Riley Gaines criticizes Dawn Staley for backing trans athletes in women's sports on 'Fox & Friends'
NEW YORK CITY, NEW YORK: Former NCAA swimmer Riley Gaines appeared alongside co-host Brian Kilmeade to slam South Carolina basketball coach Dawn Staley's stance on transgender athletes in women's sports on the Monday, April 8 episode of 'Fox & Friends.'
Stanley's team Gamecocks won the women's national title on Sunday, April 7, by defeating Iowa. The day before the game, she stated that anyone who identifies as a woman should be allowed to play for an all-female team.
Dawn Staley's take on trans athletes in women's sports
During a pre-match press conference on Saturday, Staley was asked about her opinion on trans athletes playing in the women's college basketball team.
"I'm of the opinion of, if you're a woman, you should play. If you consider yourself a woman, and you want to play sports or vice versa, you should be able to play. That's my opinion. You want me to go deeper?" she asked the questioning reporter.
When asked again if she thought "transgender women should be able to participate in women's college basketball," Staley responded affirmatively.
"That's the question you want to ask, I'll give you that. Yes, yes. So, now the barnstormer people are going to flood my timeline and be a distraction to me on one of the biggest days of our game, and I'm OK with that. I really am," she added.
Riley Gaines' take on Dawn Staley
Acknowledging Stanley to be an expert professional in her field, Gaines felt that the coach lacked the "courage" to support female athletes.
"In three years at South Carolina, she's won two championships. I think her record is 109 and three. That's unprecedented, so clearly, she's great at what she does, and she's developed many incredible athletes whom I admire," Gaines told Kilmeade. "But she's either proving herself… to be entirely incompetent or a sellout, and personally… I don't think she believes what she said."

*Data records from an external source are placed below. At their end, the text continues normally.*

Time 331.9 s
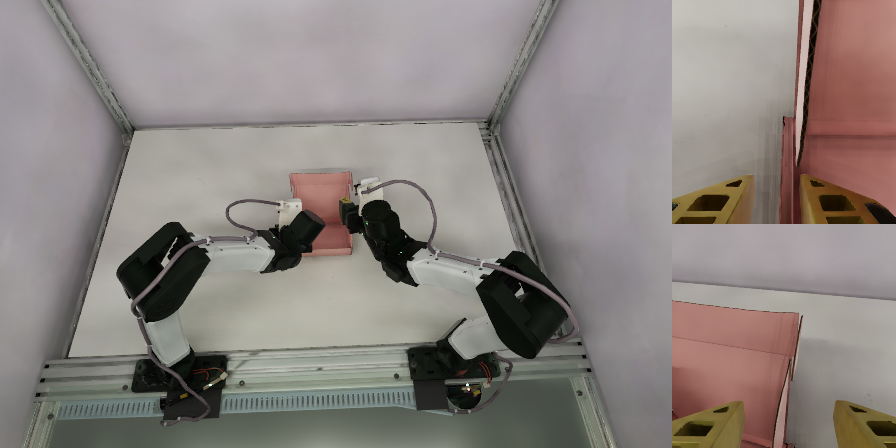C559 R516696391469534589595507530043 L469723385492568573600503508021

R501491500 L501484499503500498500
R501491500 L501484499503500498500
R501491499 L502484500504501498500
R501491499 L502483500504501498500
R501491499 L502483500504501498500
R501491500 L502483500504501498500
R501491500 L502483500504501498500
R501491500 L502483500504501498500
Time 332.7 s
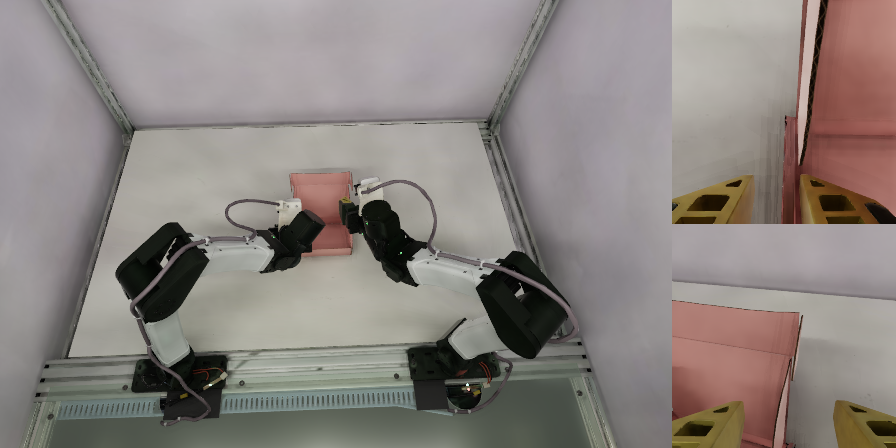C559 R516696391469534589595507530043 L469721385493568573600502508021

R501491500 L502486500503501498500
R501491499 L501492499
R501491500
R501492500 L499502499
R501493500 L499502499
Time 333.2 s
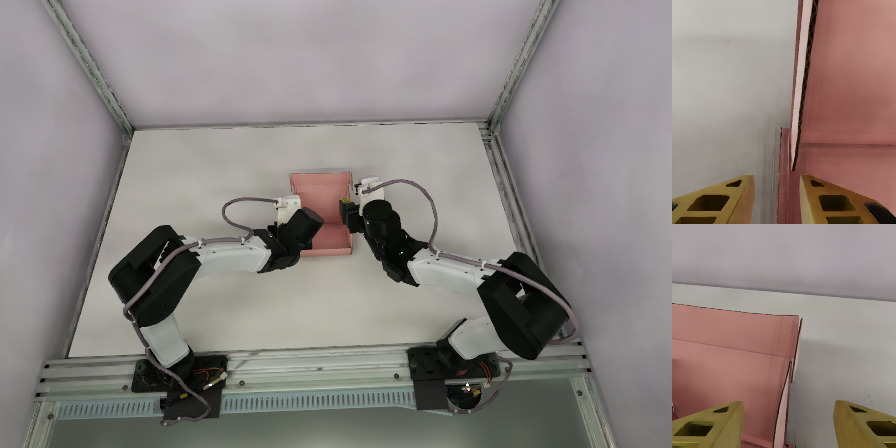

"If you watch the video, her silence, the hesitation, and that drink of water, I think it spoke volumes. I think she knew she had to be politically correct, and I know about as good as anyone that that pressure exists and it's real."
Gaines was confident that Staley knew the difference between men's and women's basketball games, stating, "That's obvious by the speed of the game, the size of the ball, the sheer amount of layups in women's basketball compared to dunks when a player gets a fast break in men's basketball, the distance of the three-point line, the list goes on."
"It was a once-in-a-lifetime opportunity for her and she blew it, and truthfully, my guess is she's okay with it until her team [is] defeated by one or more men playing on the opposite team," she added.